Montana City was the first settlement in what was later to become Denver, Colorado. It was established during the Pikes Peak Gold Rush on the east bank of the South Platte River, just north of the confluence with Little Dry Creek, in 1858. At the time, the site was in the Kansas Territory.

The site selected because it was adjacent to placer gold diggings along the South Platte River. However, the gold diggings at Montana City proved disappointing, and the site was soon abandoned in favor of the settlement of Auraria, a few miles downstream.

The Montana City site is now Grant-Frontier Park and includes mining equipment and a log cabin replica.

==Lawrence Party==
John Easter, a butcher living in Lawrence, Kansas, heard of gold found "two days sleep" from Pikes Peak from Fall Leaf in 1857. Fall Leaf was a member of the Delaware tribe living on a reservation near Lawrence, Kansas who met with Easter to negotiate the sale of a steer. Fall Leaf was a guide in 1857 for Major John Sedgwick’s cavalry unit to locate and attack the Cheyenne and Arapaho, in a series of attacks of retribution that stemmed from the killing of a Cheyenne warrior. That journey led the men along the Arkansas River, Fountain Creek and South Platte River. During that trip Fall Leaf found gold in the Pikes Peak area and showed a sample to Easter.
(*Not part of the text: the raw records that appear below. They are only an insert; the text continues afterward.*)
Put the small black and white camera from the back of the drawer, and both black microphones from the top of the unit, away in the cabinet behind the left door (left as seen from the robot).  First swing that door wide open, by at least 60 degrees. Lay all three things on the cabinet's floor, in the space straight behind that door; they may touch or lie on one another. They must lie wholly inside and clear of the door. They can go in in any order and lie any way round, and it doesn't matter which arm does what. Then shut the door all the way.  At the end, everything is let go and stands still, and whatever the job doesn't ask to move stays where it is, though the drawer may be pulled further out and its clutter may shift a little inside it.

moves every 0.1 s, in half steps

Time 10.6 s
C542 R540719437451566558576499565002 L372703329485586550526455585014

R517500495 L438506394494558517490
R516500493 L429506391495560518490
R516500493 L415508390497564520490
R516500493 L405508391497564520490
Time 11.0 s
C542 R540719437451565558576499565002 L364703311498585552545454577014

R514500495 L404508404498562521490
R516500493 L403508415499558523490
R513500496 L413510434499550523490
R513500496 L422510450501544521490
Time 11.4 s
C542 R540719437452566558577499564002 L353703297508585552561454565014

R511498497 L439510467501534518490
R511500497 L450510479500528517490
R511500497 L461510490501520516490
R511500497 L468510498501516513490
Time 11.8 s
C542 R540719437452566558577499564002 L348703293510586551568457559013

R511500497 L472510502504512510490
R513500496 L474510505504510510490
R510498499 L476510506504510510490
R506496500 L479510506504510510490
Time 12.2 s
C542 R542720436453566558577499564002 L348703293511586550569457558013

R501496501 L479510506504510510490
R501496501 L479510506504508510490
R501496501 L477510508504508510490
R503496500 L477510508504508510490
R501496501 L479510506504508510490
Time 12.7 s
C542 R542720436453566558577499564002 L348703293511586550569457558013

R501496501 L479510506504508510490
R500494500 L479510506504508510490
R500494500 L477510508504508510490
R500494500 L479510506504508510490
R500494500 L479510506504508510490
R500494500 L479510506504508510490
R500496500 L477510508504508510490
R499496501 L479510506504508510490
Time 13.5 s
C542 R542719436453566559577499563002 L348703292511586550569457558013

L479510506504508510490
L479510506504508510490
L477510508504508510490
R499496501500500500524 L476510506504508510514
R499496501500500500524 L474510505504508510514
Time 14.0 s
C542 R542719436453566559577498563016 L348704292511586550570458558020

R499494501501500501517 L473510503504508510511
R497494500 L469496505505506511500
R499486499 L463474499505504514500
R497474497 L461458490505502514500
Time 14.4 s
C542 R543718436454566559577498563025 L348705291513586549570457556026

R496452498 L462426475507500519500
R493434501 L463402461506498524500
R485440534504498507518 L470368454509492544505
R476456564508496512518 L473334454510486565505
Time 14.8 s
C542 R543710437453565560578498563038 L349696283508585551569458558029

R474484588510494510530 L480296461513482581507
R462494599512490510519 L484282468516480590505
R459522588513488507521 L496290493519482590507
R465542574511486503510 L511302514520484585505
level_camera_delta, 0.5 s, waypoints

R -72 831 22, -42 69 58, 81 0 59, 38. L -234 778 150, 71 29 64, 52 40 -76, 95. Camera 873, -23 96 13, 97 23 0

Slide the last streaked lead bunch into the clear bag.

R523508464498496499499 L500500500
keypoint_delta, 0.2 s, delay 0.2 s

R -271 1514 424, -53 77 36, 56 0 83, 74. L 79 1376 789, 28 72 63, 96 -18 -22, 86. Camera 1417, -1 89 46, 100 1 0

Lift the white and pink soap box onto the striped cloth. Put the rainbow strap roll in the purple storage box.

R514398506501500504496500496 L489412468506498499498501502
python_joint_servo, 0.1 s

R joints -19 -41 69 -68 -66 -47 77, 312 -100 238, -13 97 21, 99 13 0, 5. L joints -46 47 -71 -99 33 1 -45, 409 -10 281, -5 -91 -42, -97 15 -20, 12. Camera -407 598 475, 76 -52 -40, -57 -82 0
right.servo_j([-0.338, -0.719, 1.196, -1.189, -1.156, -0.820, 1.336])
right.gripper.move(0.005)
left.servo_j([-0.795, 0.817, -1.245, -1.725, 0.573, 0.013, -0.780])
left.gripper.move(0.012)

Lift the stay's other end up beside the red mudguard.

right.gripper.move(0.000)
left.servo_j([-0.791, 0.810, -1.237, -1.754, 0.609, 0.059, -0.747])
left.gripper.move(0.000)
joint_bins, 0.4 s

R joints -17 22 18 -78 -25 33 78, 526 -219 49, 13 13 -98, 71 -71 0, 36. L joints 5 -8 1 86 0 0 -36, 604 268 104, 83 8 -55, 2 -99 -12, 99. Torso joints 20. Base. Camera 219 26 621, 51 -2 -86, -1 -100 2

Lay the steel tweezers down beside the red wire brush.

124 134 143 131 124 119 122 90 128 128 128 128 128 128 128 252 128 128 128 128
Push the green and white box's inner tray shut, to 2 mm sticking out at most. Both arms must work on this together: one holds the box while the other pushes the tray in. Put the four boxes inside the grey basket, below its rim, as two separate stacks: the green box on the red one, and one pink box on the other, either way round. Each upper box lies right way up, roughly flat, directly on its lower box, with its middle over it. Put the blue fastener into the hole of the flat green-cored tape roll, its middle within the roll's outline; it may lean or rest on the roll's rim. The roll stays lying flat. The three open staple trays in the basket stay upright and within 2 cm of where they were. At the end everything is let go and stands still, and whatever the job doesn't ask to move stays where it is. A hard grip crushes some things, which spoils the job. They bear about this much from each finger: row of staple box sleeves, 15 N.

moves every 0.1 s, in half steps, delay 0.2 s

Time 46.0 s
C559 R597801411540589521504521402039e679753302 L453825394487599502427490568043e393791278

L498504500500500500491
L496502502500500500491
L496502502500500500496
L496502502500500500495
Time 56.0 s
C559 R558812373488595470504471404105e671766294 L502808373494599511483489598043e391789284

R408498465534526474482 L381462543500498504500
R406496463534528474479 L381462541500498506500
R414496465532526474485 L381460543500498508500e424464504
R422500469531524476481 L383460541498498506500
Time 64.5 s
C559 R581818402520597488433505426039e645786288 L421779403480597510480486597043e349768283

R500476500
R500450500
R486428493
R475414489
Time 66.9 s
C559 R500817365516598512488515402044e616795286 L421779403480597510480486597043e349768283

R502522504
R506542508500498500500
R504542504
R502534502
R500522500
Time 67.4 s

John Easter shared Fall Leaf’s account and determined that there was sufficient interest for the expedition to Colorado in search of gold, opportunities and adventure. The Lawrence party, as they were called, included about four dozen people, two of them were women and there was one child. Initially Fall Leaf agreed to lead the party, but plans changed and the group was led by J.H. Tierney. They left Lawrence, Kansas late May or the first of June, 1858. Captain of the night guards, George W. Smith, coordinated the rotating guard shifts among the men of the party. One man of the group had been to California where he learned to prospect and was a resource for the rest of the expedition. The group also included a surveyor to establish a new town for trading.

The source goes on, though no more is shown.